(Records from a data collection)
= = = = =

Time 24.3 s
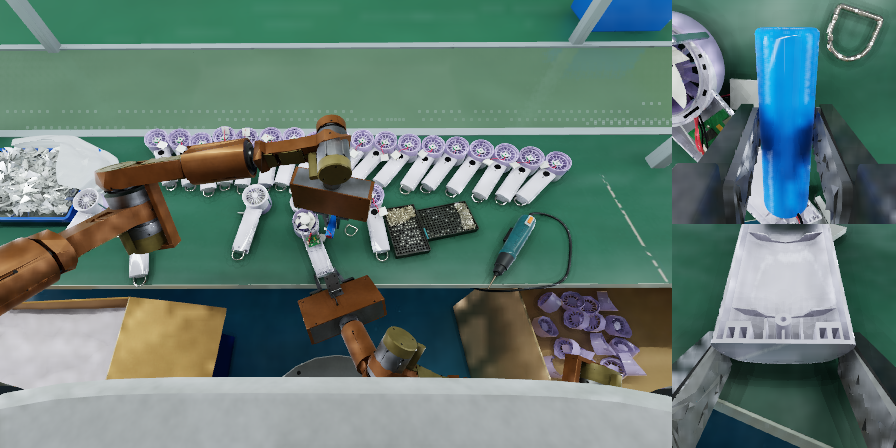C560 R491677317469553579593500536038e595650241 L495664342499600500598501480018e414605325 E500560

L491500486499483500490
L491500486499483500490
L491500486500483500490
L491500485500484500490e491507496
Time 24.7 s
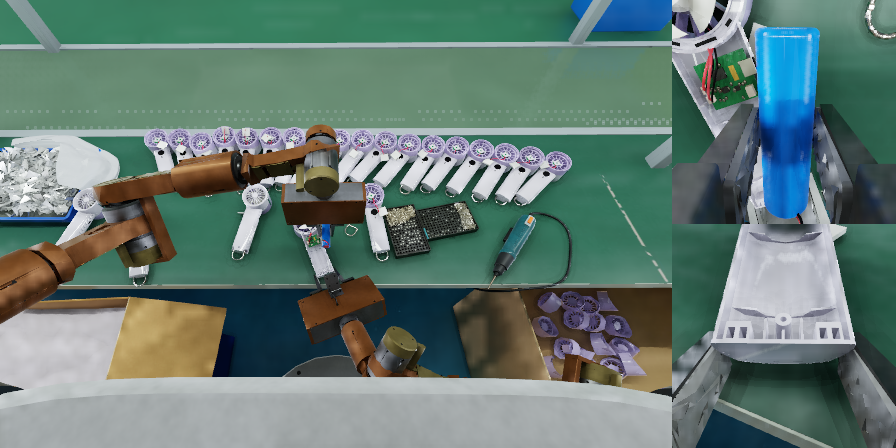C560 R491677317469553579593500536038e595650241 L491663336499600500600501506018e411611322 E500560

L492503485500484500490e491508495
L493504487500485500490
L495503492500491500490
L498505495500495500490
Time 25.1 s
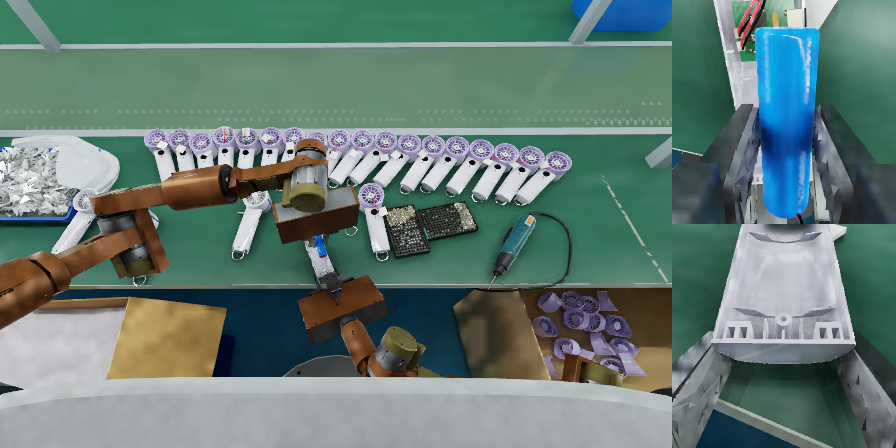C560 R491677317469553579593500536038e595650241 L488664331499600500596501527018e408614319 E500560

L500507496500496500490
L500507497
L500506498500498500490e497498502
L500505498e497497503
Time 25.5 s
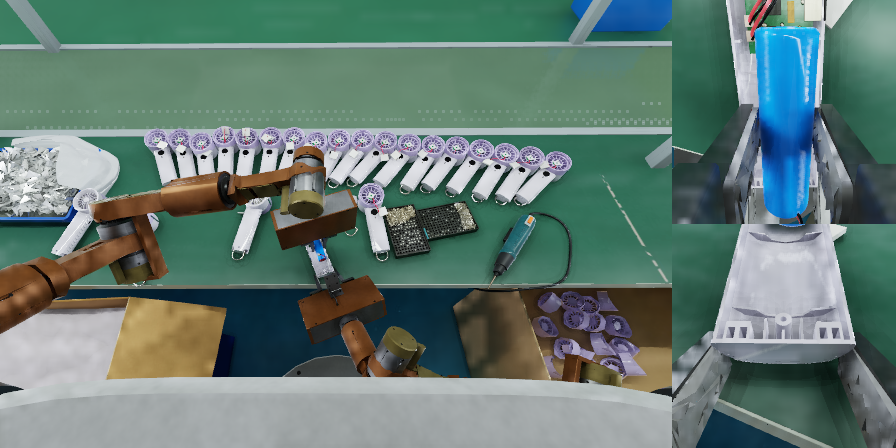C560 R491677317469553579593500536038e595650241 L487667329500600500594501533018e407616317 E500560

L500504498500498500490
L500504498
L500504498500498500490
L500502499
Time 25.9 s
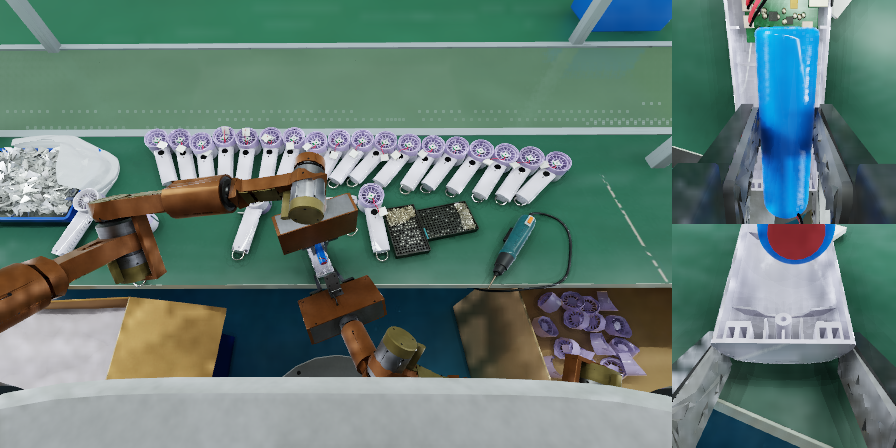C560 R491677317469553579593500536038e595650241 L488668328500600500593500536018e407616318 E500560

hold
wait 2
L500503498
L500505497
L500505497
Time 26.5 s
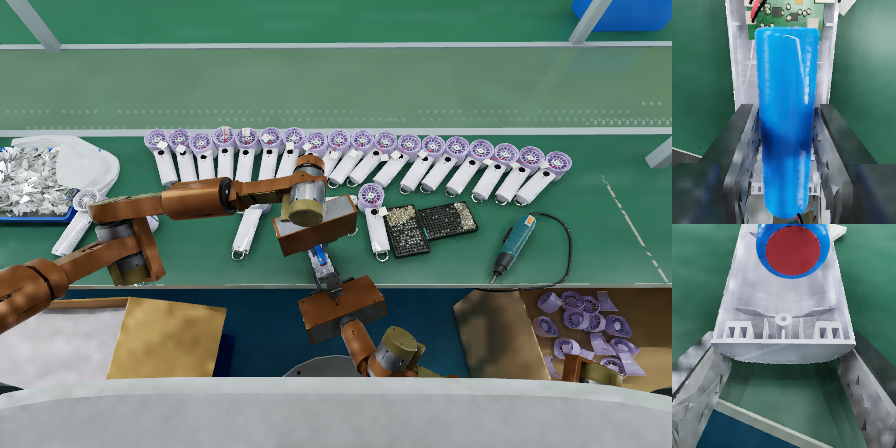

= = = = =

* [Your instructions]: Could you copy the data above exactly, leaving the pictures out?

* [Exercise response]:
Time 24.3 s
C560 R491677317469553579593500536038e595650241 L495664342499600500598501480018e414605325 E500560

L491500486499483500490
L491500486499483500490
L491500486500483500490
L491500485500484500490e491507496
Time 24.7 s
C560 R491677317469553579593500536038e595650241 L491663336499600500600501506018e411611322 E500560

L492503485500484500490e491508495
L493504487500485500490
L495503492500491500490
L498505495500495500490
Time 25.1 s
C560 R491677317469553579593500536038e595650241 L488664331499600500596501527018e408614319 E500560

L500507496500496500490
L500507497
L500506498500498500490e497498502
L500505498e497497503
Time 25.5 s
C560 R491677317469553579593500536038e595650241 L487667329500600500594501533018e407616317 E500560

L500504498500498500490
L500504498
L500504498500498500490
L500502499
Time 25.9 s
C560 R491677317469553579593500536038e595650241 L488668328500600500593500536018e407616318 E500560

hold
wait 2
L500503498
L500505497
L500505497
Time 26.5 s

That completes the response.